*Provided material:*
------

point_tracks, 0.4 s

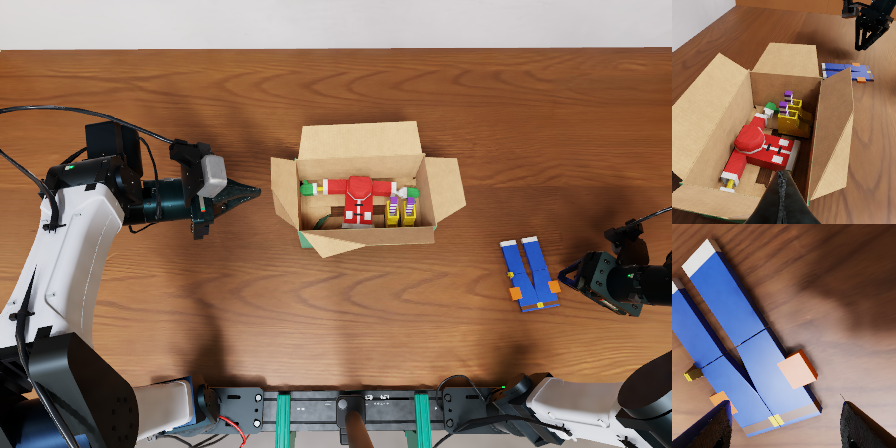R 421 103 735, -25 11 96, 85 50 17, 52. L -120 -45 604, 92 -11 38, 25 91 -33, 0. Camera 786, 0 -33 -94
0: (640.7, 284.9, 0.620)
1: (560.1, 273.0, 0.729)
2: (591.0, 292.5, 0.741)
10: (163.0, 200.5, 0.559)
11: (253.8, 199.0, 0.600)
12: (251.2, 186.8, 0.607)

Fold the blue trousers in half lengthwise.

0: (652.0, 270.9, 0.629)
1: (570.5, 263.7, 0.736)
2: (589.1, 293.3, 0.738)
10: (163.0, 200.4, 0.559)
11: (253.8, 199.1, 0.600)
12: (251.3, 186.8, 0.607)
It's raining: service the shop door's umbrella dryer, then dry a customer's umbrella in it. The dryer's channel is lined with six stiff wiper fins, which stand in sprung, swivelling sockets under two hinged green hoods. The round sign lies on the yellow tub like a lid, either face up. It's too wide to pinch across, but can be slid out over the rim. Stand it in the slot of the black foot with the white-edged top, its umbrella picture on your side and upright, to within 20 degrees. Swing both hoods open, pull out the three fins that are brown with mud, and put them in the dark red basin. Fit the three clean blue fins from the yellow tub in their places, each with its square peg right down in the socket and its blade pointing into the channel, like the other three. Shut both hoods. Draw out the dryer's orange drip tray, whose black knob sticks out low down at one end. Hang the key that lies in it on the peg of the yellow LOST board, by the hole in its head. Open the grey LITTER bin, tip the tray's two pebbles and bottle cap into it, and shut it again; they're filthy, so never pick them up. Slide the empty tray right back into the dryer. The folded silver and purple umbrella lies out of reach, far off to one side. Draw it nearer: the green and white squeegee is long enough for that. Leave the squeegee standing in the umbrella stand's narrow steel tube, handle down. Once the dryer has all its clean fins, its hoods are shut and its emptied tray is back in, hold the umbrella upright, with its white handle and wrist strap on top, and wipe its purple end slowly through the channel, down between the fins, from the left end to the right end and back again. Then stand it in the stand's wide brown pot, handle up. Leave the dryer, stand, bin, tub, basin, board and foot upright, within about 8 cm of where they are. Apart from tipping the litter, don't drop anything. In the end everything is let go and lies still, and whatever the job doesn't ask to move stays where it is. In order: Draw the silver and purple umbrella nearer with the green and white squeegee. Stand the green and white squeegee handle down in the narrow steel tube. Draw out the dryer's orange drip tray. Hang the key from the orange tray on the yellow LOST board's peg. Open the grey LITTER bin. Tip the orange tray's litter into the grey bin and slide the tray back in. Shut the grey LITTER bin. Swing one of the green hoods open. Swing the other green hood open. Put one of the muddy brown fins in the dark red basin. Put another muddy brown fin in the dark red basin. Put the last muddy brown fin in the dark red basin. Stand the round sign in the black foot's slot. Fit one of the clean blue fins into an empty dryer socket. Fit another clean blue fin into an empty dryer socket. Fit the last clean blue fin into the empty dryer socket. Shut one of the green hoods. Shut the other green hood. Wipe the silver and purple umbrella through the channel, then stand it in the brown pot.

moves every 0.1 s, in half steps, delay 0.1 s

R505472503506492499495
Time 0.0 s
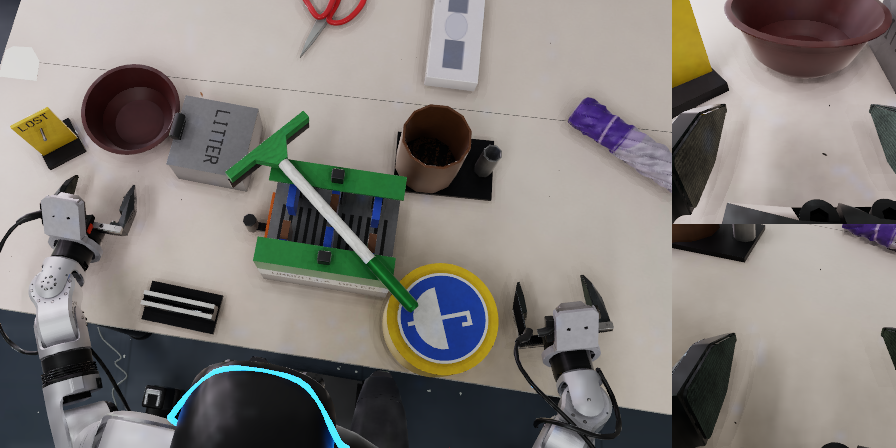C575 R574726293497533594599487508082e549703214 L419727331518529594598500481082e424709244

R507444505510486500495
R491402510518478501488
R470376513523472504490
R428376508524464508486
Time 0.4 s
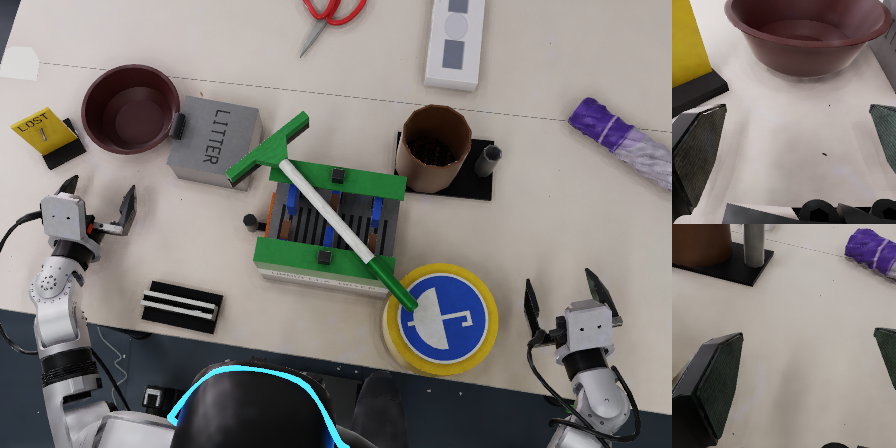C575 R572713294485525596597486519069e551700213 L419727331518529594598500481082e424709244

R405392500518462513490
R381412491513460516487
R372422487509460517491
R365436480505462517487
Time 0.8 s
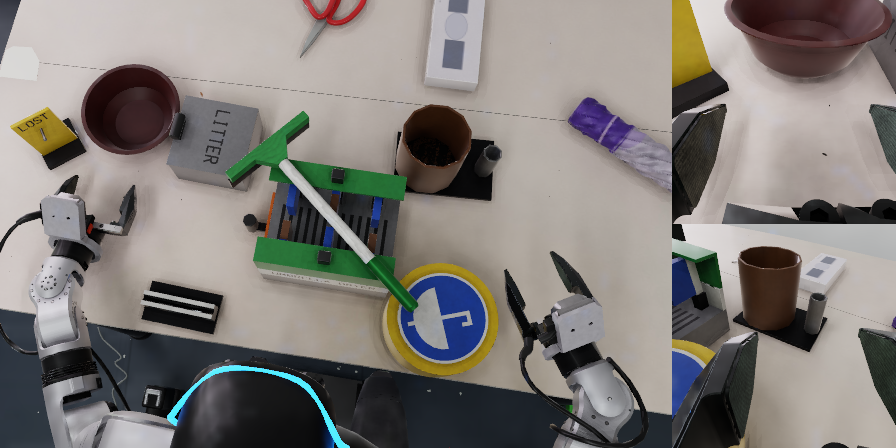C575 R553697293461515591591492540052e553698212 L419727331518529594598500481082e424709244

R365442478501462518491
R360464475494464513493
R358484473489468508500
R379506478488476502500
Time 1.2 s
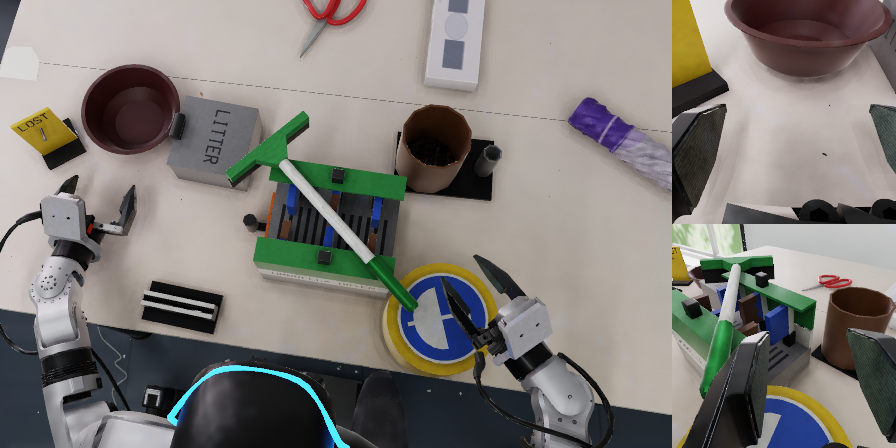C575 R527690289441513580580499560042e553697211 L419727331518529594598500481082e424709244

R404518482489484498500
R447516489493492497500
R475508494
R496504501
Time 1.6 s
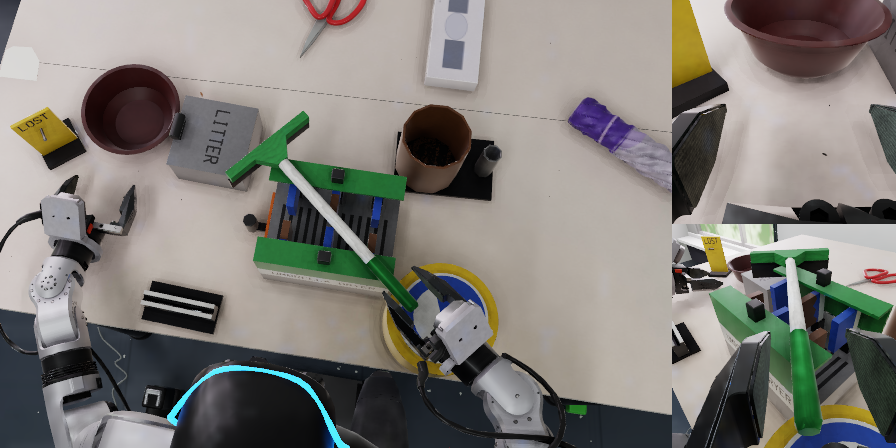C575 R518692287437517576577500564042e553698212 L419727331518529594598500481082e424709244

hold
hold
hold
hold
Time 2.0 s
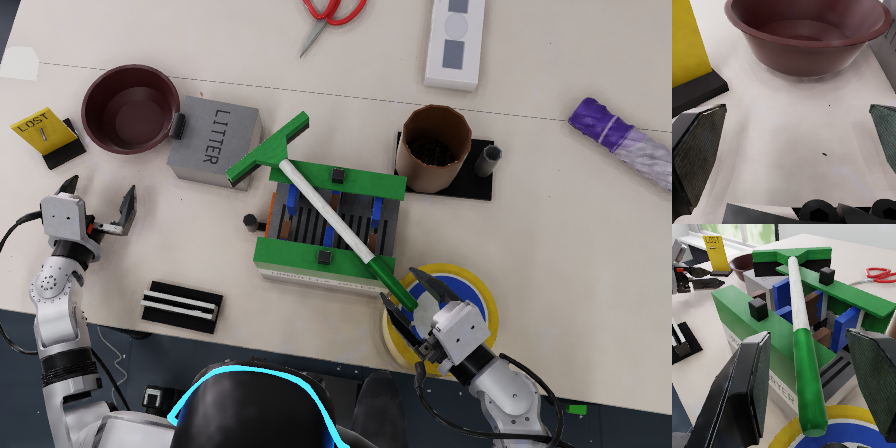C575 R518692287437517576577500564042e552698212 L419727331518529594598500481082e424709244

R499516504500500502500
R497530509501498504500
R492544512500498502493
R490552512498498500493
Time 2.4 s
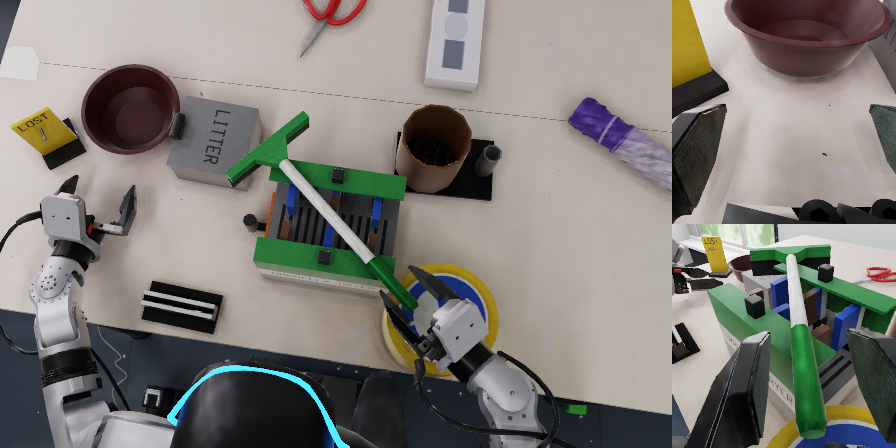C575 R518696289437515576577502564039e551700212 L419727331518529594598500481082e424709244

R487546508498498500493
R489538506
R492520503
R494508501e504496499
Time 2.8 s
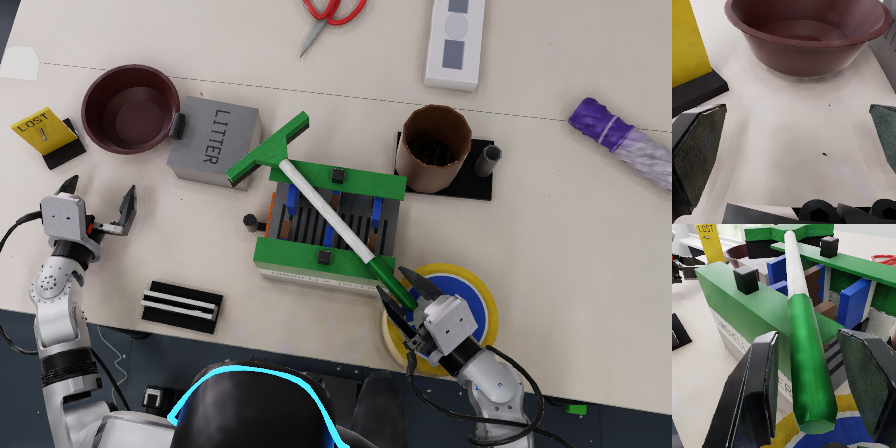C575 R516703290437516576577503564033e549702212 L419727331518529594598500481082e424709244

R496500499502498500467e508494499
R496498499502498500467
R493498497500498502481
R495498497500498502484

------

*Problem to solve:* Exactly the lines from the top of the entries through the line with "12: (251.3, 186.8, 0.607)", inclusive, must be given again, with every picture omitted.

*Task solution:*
point_tracks, 0.4 s

R 421 103 735, -25 11 96, 85 50 17, 52. L -120 -45 604, 92 -11 38, 25 91 -33, 0. Camera 786, 0 -33 -94
0: (640.7, 284.9, 0.620)
1: (560.1, 273.0, 0.729)
2: (591.0, 292.5, 0.741)
10: (163.0, 200.5, 0.559)
11: (253.8, 199.0, 0.600)
12: (251.2, 186.8, 0.607)

Fold the blue trousers in half lengthwise.

0: (652.0, 270.9, 0.629)
1: (570.5, 263.7, 0.736)
2: (589.1, 293.3, 0.738)
10: (163.0, 200.4, 0.559)
11: (253.8, 199.1, 0.600)
12: (251.3, 186.8, 0.607)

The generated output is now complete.